I went to a local hobby shop yesterday hoping to find an expert who could help but didn’t get very far. They specialize in RC planes/cars and I had high hopes, but they were overwhelmed when I tried to explain how many motors and gizmo’s I needed to control in my R2. They did have some good pricing on 6 and 9 channel equipment, but couldn’t help when I started to ask about how to multiplex channels etc. and had no clue when I asked them how noisy the speed controllers they had for sale.

So last night I stumbled upon this great robotic website for newbies. It’s not fancy but it has a LOT of good information I’m trying to read through right now and it’s helped me to start to understand some of the cryptic posts to the R2 Builders Group when people talk about their RC setup. The site even has a great section on 12V vs 24V motors. One note though, the site sells stuff too and I’m not recommending anything they have for sale, just the great FAQs they have.

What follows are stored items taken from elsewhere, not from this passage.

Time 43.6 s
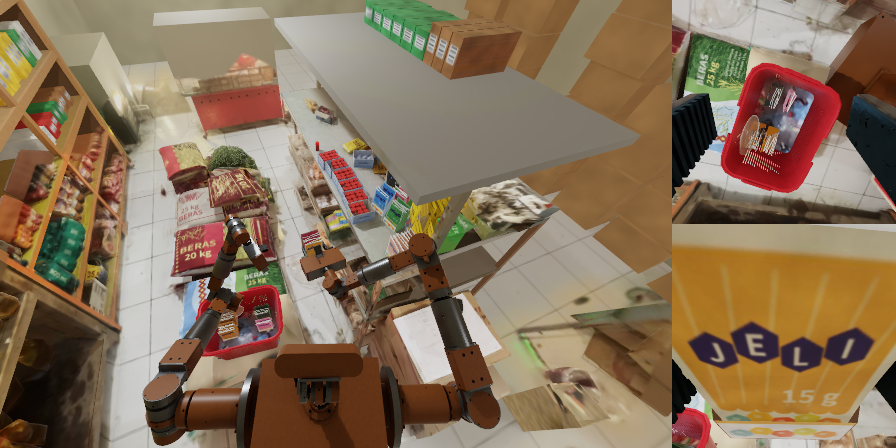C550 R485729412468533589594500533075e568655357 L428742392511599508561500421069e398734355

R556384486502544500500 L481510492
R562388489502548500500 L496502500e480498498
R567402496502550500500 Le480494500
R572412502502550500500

I also finally opened up my Vex Robotics kit last night, which is a cross between a RC kit and a micro-controller which can be programmed to do functions. It has 6 channels so will cover basic control of an R2, i.e. wwo channels for the drive motors, one for the dome, and three spare for things like Utility Arms, Periscope etc.

I’m still hoping to get into programming it to give R2 some autonomy or ‘life’ e.g. If I ask him to raise the Periscope he’s go through a sequence to raise, it play specific sounds while the thing rotates - as opposed to me having to do all that manually via a remote.

I’ll try and keep this entry current with any good sites I find on Robotic RC info I find.